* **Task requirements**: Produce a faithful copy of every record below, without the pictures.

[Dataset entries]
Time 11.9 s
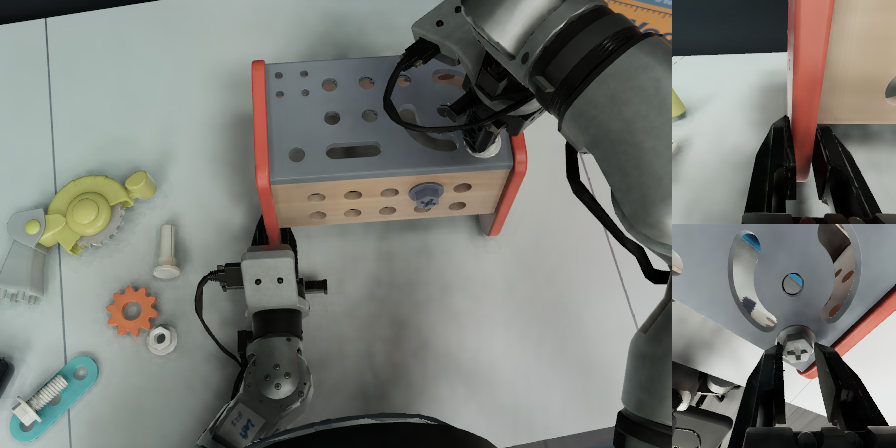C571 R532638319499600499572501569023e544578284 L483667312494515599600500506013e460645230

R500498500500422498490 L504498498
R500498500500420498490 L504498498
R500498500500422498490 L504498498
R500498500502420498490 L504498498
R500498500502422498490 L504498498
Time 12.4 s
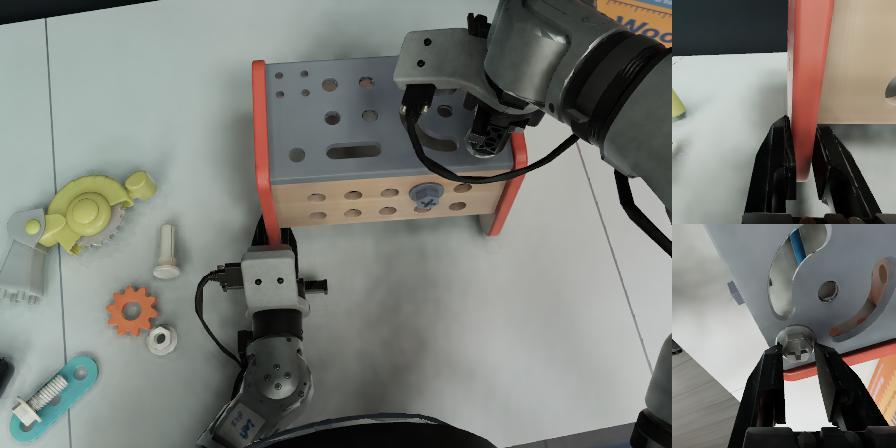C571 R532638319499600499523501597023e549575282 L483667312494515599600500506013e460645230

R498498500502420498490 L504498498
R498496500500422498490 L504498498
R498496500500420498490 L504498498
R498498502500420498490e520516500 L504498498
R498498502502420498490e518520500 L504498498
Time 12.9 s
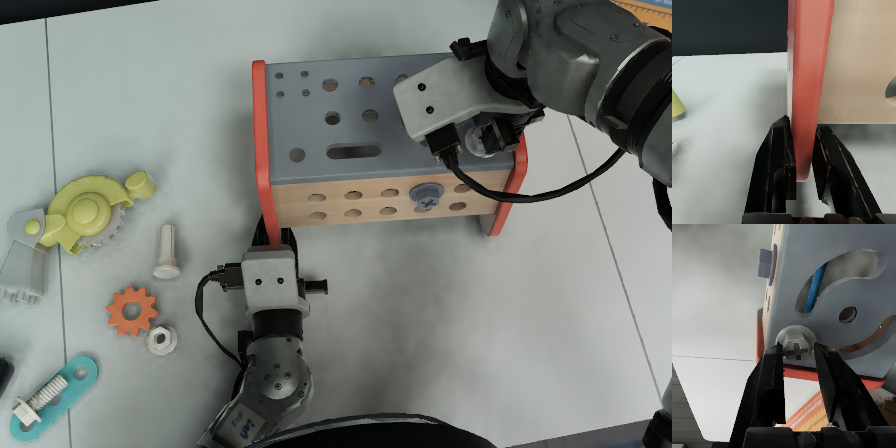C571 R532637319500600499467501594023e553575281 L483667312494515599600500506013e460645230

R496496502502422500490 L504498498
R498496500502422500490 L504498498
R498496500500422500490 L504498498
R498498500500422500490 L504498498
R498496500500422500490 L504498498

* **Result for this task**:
Time 11.9 s
C571 R532638319499600499572501569023e544578284 L483667312494515599600500506013e460645230

R500498500500422498490 L504498498
R500498500500420498490 L504498498
R500498500500422498490 L504498498
R500498500502420498490 L504498498
R500498500502422498490 L504498498
Time 12.4 s
C571 R532638319499600499523501597023e549575282 L483667312494515599600500506013e460645230

R498498500502420498490 L504498498
R498496500500422498490 L504498498
R498496500500420498490 L504498498
R498498502500420498490e520516500 L504498498
R498498502502420498490e518520500 L504498498
Time 12.9 s
C571 R532637319500600499467501594023e553575281 L483667312494515599600500506013e460645230

R496496502502422500490 L504498498
R498496500502422500490 L504498498
R498496500500422500490 L504498498
R498498500500422500490 L504498498
R498496500500422500490 L504498498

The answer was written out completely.